Un advisor es una persona que hace la función de asesor en alguna materia concreta, asesora en ciertas materias al equipo fundador, bien porque se trata de un experto del sector o porque es un exfundador de éxito. Estos son los dos casos más comunes que podemos encontrar, otros casos son más raros e incluso muchas veces no recomendables. El advisor tiene que aportar.

Hay que saber qué advisor necesita uno en cada momento. El consejo que necesitarás en tu primer año de compañía será muy diferente que el que necesitarás en el año 5. Es por ello que, muy probablemente, el advisor que entra al inicio (típicamente en el primer año) no estará presente tras dos años. Esto será bien porque ya no es necesario o porque simplemente se ha desinflado en su interés por la startup.

Este último punto es importante tenerlo en cuenta dadas las implicaciones que puede tener el cómo remunerar a dichos advisors, con el fin de evitar una captable desastre.

Podemos categorizar los advisors en 3 tipologías en función de lo que aportan:

  • Standard: aquel advisor con el que tendremos reuniones periódicas donde intercambiaremos impresiones, nos ayudará a pelotear ideas, evitar errores o indicar ciertas partes del camino (porque, por ejemplo, este advisor es un ex fundador con éxito).
  • Strategic (Estratégicos): aquel advisor que irá un paso más allá de las reuniones periódicas y nos ayudará a conectar con personas del ecosistema e incluso a contratar o captar talento, especialmente para aquellas áreas donde más flojeamos.
  • Expert (Expertos): aquel advisor que, a parte de lo anterior aporta contactos del sector e incluso trae clientes a la startup. Hablamos del advisor con mayor implicación a todos los niveles, no solo aporta know how sino que trae euros a la compañía.

¿Cómo remunerar a un advisor?

Al final del día, hay solo 2 formas de remunerar a un advisor, aunque lo importante es el cómo lo hagas dentro de estas dos disciplinas.

Si hablamos de caja, nos referimos a pagar, remunerar al advisor con dinero por su dedicación o por lo aportado a la empresa. Esta no es, evidentemente la más común entre las startups por no decir que nunca se utiliza.

La segunda, a través de un % de la compañía, y aquí es donde entra en juego el cómo, típicamente lo podremos hacer de dos formas:

  • Con un número de participaciones, un % directo en la compañía
  • A través de opciones (stock options) o phantom shares, al igual que se hace con los empleados haciendo uso del ESOP. En Estados Unidos se refieren a esto como “Advisory Shares”, un término general utilizado para describir la compensación en acciones que se da a los asesores de una startup pero que es diferente a la de empleados.

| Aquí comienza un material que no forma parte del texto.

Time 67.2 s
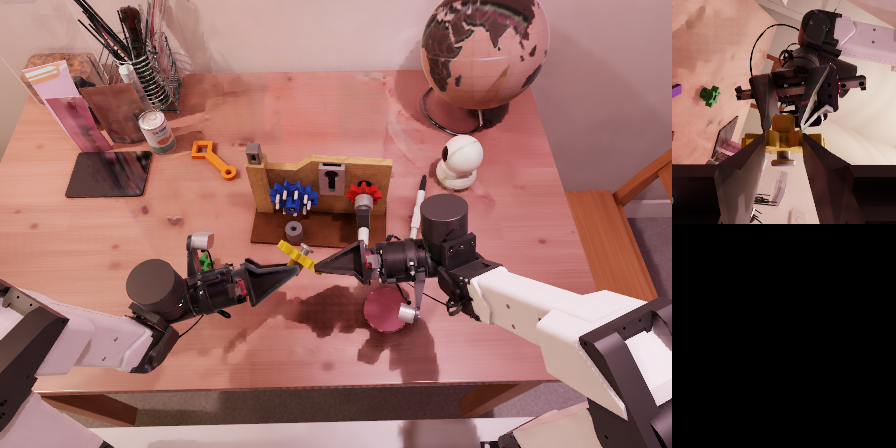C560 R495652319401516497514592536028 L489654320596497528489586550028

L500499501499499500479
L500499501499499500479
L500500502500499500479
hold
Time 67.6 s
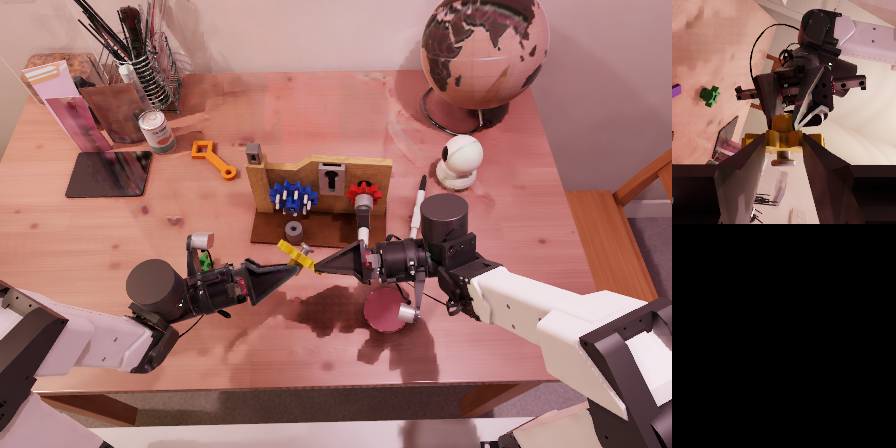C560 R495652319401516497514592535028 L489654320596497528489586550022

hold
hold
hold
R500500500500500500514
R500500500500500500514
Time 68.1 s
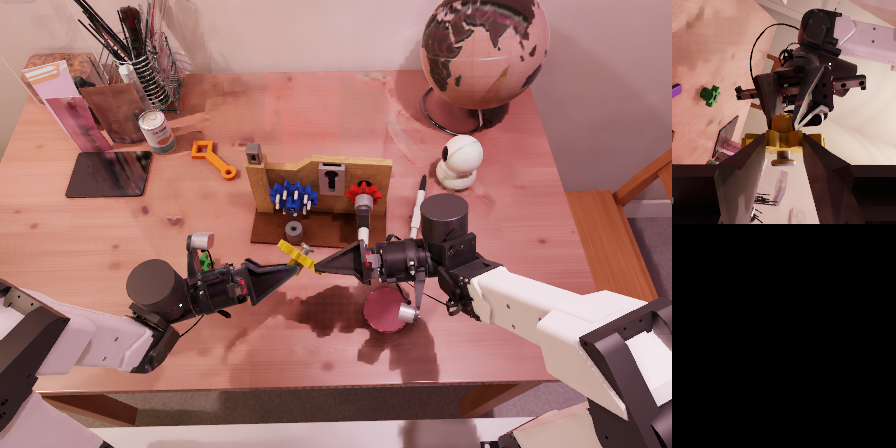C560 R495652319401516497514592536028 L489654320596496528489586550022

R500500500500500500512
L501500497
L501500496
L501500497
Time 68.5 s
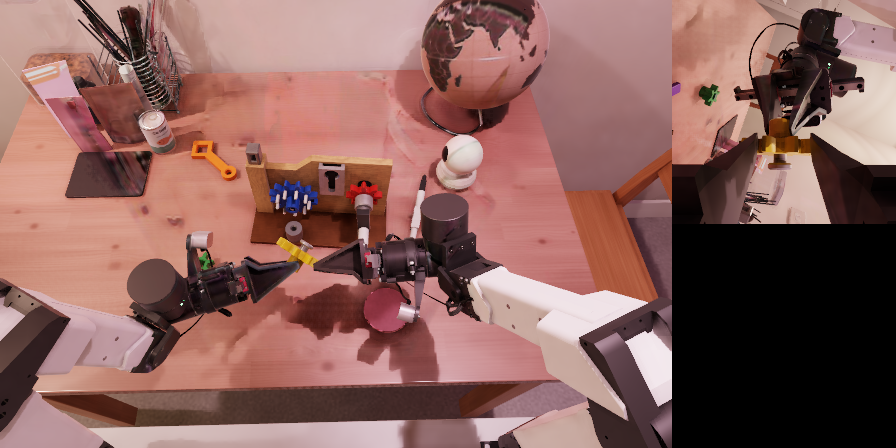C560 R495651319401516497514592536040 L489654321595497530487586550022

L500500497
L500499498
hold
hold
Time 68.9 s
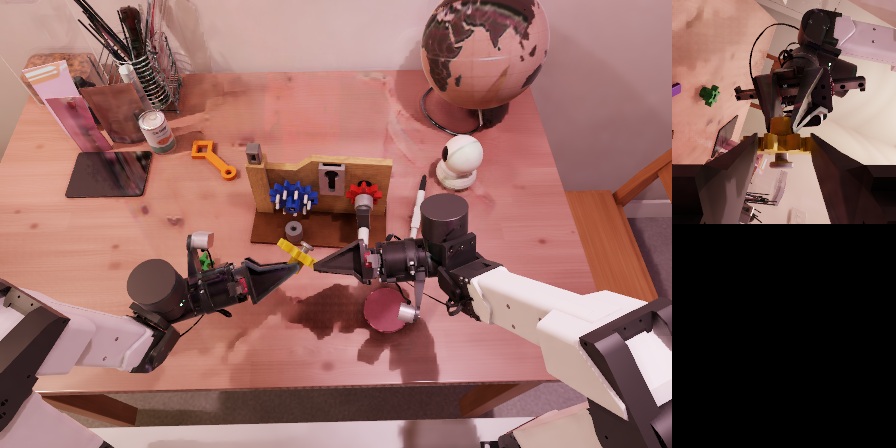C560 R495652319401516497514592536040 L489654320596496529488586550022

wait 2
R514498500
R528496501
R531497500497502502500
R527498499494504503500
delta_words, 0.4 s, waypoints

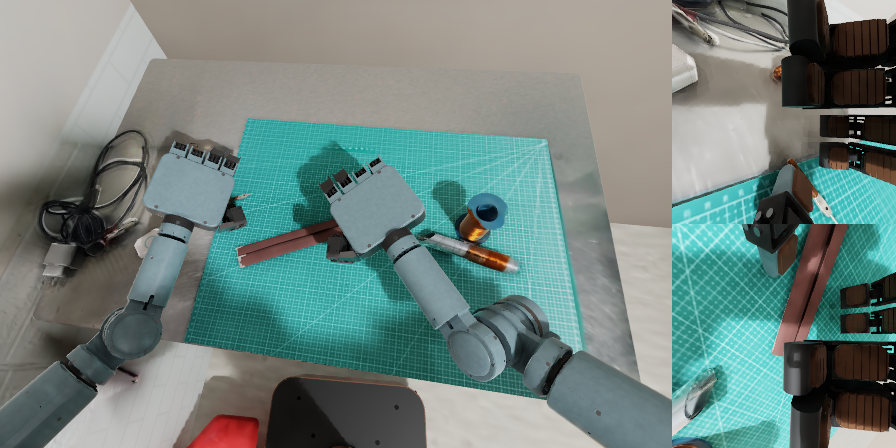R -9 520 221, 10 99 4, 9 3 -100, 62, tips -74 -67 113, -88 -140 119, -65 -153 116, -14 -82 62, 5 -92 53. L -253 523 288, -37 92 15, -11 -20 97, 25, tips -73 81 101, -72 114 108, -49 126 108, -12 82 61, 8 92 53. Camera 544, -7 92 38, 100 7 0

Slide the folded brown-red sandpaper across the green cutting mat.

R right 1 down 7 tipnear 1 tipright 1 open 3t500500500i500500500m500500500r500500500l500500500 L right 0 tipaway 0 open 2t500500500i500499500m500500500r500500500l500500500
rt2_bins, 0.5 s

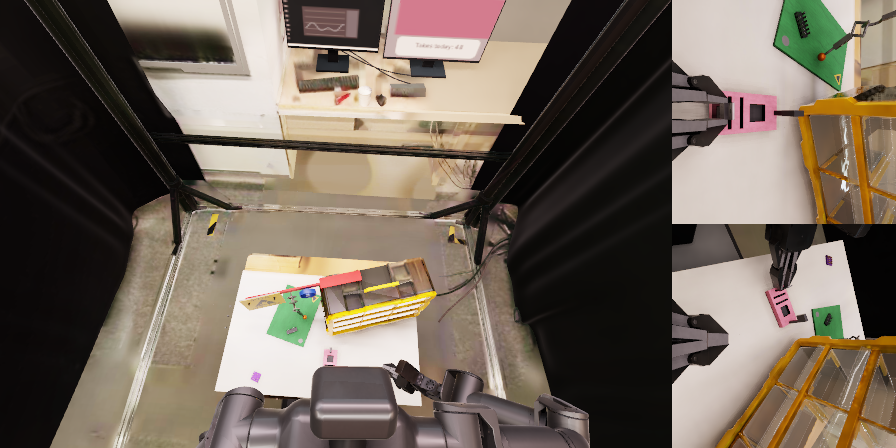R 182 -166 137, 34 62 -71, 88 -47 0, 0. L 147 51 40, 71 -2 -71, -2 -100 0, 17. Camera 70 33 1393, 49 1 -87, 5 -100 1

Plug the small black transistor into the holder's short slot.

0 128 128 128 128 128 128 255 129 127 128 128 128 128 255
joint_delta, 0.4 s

Vamos a centrarnos en las formas de hacerlo, en la siguiente sección ya hablaremos de porcentajes concretos y cómo calcularlos.

Hay una recomendación clave (si se puede) y es que el advisor no reciba todo el % de manera gratuita, es decir, que el advisor invierta también dinero en la compañía, para así alcanzar un mayor “skin in the game”. El que invierte capital arroja varias señales:

  • La primera, que se lo cree, compromete parte de su patrimonio y no solo su tiempo. Esta es una señal muy positiva tanto de cara al equipo fundador como a los inversores o potenciales inversores futuros.
  • La segunda, que los intereses de ambas partes están más alineadas. Comprometiendo parte de su patrimonio todos tienen algo más que perder, el advisor tiene algo que le une a la compañía y por lo tanto no desaparecerá de repente dado que ahora sí tiene algo que perder. Hablamos de una señal de “skin in the dame”.

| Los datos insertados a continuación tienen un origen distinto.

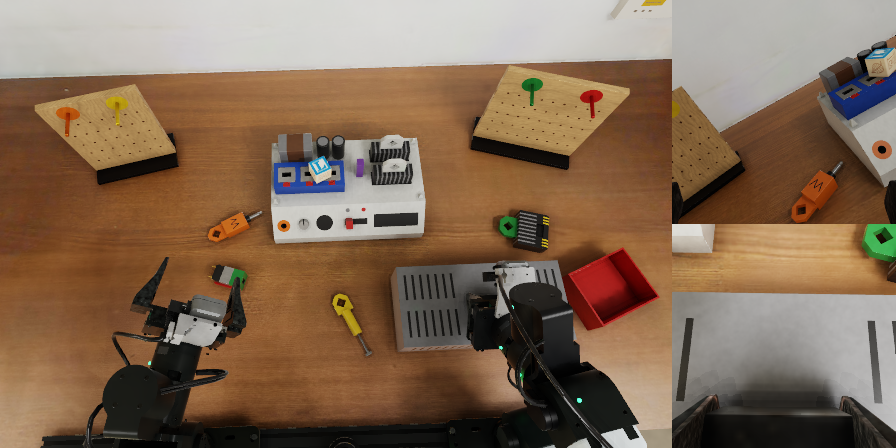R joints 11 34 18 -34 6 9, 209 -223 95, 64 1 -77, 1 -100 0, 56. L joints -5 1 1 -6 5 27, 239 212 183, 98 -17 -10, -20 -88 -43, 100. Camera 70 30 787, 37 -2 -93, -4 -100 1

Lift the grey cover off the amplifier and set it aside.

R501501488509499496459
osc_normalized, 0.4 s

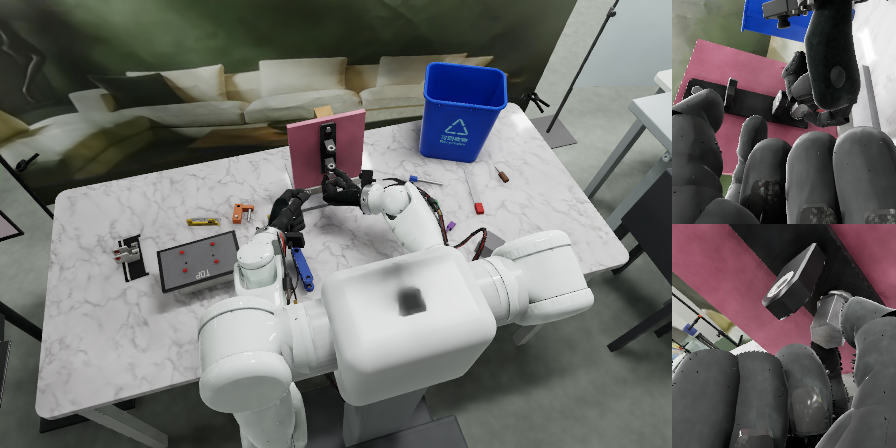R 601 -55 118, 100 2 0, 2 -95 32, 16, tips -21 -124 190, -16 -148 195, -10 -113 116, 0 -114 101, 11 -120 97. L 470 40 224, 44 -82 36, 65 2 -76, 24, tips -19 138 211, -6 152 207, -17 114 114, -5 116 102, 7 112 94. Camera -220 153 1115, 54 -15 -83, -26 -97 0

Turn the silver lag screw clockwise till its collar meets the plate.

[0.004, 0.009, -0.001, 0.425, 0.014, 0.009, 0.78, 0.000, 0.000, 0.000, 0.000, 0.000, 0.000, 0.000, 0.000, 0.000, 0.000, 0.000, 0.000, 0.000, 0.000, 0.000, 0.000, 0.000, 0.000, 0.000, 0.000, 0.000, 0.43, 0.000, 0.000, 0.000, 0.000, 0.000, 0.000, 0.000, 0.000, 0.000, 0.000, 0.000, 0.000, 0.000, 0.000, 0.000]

Si esto no es una posibilidad, seguimos con el plan.

En caso de que el advisor no quiera invertir parte de su capital (cash) pero lo necesitamos dentro, lo óptimo es darle phantom shares o stock options, es decir, que forme parte del ESOP. Dichas SO (stock options) irán con su correspondiente vesting y se pueden vincular (el desbloqueo) a la consecución de ciertos hitos.

¿Por qué es óptimo de esta forma? Porque no estaríamos comprometiendo las participaciones de la startup de manera directa y por otro lado porque incorporaríamos un vesting a dichas phantom shares o stock options. Con ello nos estaremos protegiendo de:

  • Advisors que entran y no hacen nada de lo estipulado (no cumplen)
  • Advisors que se desinflan y desaparecen antes de lo acordado (no cumplen)

Es decir, de todos aquellos casos en los que el advisor no cumple y por lo tanto nos permite volver a la casilla de inicio, liberando las phantom shares de manera total o parcial.

Un error común es, al inicio, conceder equity a personas con las que hay poca vinculación o con las que tenemos un escaso recorrido por el mero hecho de que, el equity se percibe como gratuito. Si las cosas van bien, veremos como no lo es.

Por lo tanto:

  • No regales equity.
  • Si tienes que “regalar” una parte de tu compañía, que sea a través del ESOP.
  • Si puedes conseguir que comprometa, que invierta parte de su capital, será lo idóneo, al final buscamos skin in the game. La gente no valora lo gratuito, es una realidad, así que haz como sea para evitar esta situación.

¿Qué porcentaje debo dar a los advisors?

El porcentaje que dar al advisor de una startup es el eterno quebradero de cabeza, pero aquí lo detallamos para que deje de serlo, porque, a ciencia cierta, no se trata de un tema tan complejo.

Lo primero y, atendiendo a las 3 tipologías de advisor que podemos encontrar (Standard, Strategic y Expert), la siguiente tabla con los %s en función ya no solo del tipo de advisor sino también de la fase en la que se encuentra la startup:

Siendo estos porcentajes unas medias o rangos orientativos. Por ejemplo, para el caso de Standard en fase Idea, lo normal representaría un 0,25% de la compañía.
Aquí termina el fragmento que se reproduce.